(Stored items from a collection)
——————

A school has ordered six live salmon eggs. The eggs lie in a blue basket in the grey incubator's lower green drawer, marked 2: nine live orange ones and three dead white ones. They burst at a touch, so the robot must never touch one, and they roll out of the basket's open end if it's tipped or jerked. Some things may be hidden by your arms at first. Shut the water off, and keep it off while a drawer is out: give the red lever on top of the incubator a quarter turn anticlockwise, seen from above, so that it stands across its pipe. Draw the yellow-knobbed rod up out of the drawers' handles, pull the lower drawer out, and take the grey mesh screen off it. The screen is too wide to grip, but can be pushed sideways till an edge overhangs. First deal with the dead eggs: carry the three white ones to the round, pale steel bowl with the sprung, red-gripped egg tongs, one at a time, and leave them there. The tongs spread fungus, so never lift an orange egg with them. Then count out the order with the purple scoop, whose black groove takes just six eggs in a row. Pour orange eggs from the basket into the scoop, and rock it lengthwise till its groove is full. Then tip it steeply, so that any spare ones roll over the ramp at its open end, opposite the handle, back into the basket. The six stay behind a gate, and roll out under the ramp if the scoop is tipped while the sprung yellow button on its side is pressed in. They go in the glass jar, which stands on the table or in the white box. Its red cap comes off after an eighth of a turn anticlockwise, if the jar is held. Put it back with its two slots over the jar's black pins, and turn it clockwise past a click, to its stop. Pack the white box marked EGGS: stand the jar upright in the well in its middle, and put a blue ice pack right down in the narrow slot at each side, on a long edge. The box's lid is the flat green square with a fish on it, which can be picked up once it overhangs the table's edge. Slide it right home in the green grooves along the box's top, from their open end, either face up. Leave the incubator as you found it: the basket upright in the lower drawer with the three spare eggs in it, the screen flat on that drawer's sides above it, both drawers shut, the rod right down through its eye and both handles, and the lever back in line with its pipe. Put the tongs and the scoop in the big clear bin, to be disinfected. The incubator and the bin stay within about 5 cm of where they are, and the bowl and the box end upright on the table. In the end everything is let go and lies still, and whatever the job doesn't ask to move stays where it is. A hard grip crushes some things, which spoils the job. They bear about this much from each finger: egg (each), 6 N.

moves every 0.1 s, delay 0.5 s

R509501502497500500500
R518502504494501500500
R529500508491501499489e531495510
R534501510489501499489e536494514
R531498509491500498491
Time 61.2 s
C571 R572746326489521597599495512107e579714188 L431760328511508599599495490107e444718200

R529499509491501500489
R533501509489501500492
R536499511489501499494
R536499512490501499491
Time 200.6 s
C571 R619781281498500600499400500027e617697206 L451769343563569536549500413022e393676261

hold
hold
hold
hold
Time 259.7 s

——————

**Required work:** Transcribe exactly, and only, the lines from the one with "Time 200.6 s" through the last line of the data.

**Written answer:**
Time 200.6 s
C571 R619781281498500600499400500027e617697206 L451769343563569536549500413022e393676261

hold
hold
hold
hold
Time 259.7 s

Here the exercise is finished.